Furnace Battery Backup

August 26th, 2018
battery, power, preparedness
If our power went out that would mean no heat: our furnace burns natural gas but needs electricity to run. We don't have a fireplace or other simple heating backup, and our normal approach if our furnace broke would be electric heaters. I measured our furnace, including circulator pumps, as drawing 1.7-3.6A depending on how many zones were running. This isn't that much... After thinking through options for backup power I decided to build something around a battery.

Components:

  • Battery: 12V 100Ah sealed AGM lead-acid, $170.

  • Charger: NOCO Genius 3.5A smart charger, $60

  • Inverter: 300W 12V pure sine, $47 (warning: read on)

  • Meter: voltage/current meter, $19

Total cost, with tax and shipping, $300.

The inverter came with aligator clips for attaching to the battery, and for attaching the meter I used wire I already had (which is find because that wire carries almost no current). I hooked up the heating system to it, turned up a thermostat, and it worked!

Unfortunately I was seeing much more power draw than I had expected:

234 Watts

I realized that the very low values I'd written down must have been in Amps not Watts, off by a factor of 120 (the voltage). Which means my runtime calculations (days on a single 100Ah battery!) were way off.

Making things more disappointing, while the inverter was rated for 300W (600W surge) after a few minutes voltage dropped and it turned itself off. I tried again, same pattern:

86 Volts

I returned the inverter and bought a new one with higher ratings: 500W and 4.4 stars:

Total cost, with tax and shipping is now, $350.

When the new inverter came I hooked it up and everything looked good. Here it is with two thermostats turned on and during the part of the boiler's cycle when the fan is running:

269W

Power draw is a bit higher in Volt-Amps, telling us the power factor isn't perfect:

292VA

Voltage dropped from 118V with just the meter to 116V with the whole thing, and stayed steady there:

116V

And here's what it looks like leaving the battery:

309W at battery

Dividing 269W at the output by 309W from the battery says the inverter is operating at 87% efficiency, which is within its documented range (85-90%).

I only ran it for about ten minutes: it's summer and I don't want to heat up the house. The next test will be when it's cold out, and then I'll want to see how long I can run on a full battery. It looks to me like we'll only get a few hours on the battery.

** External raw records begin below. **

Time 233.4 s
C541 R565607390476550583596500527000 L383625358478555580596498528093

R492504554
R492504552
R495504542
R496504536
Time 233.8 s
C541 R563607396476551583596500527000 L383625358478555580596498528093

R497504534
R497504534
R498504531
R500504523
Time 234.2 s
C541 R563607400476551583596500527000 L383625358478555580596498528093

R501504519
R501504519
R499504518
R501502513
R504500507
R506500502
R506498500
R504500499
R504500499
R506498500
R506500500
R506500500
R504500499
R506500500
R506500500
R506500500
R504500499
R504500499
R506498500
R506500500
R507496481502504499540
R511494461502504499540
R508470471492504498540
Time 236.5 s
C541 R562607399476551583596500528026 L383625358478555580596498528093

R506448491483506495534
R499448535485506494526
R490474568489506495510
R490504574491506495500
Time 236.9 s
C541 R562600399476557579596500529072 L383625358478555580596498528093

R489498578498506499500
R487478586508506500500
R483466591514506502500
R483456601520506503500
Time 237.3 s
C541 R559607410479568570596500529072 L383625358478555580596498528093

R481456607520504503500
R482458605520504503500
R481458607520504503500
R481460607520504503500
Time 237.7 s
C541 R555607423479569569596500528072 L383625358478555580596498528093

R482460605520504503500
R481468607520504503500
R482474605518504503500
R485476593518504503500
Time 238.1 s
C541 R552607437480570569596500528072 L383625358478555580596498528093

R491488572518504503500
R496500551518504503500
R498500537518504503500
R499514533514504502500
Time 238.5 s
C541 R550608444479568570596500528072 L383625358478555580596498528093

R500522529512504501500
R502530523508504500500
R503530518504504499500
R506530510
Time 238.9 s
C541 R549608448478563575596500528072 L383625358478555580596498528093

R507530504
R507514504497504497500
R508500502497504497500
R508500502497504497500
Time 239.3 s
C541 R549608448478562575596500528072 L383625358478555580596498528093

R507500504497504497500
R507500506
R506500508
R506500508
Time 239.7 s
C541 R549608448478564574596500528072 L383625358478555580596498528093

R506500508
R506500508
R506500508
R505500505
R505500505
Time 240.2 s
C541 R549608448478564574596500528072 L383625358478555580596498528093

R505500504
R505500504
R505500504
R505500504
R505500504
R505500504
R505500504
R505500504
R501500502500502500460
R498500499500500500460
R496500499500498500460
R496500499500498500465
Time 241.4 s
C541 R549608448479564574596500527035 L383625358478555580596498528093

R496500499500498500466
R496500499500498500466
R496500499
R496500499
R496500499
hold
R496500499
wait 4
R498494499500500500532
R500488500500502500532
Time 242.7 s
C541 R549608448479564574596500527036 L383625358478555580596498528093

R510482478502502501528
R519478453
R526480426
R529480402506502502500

In general our heating system is optimized for conserving fuel, not electricity. This means it runs the pumps constantly when trying to heat the house. Which at $0.22/kWh is totally the right balance! But I think if we were trying to conserve power it would make sense to run it until the radiators were warm and then turn it off for a while, repeating every time they cooled down. Still it might make sense to get another battery or maybe a generator. Still kicking myself for misreading the meter and not realizing how much power I needed to budget for.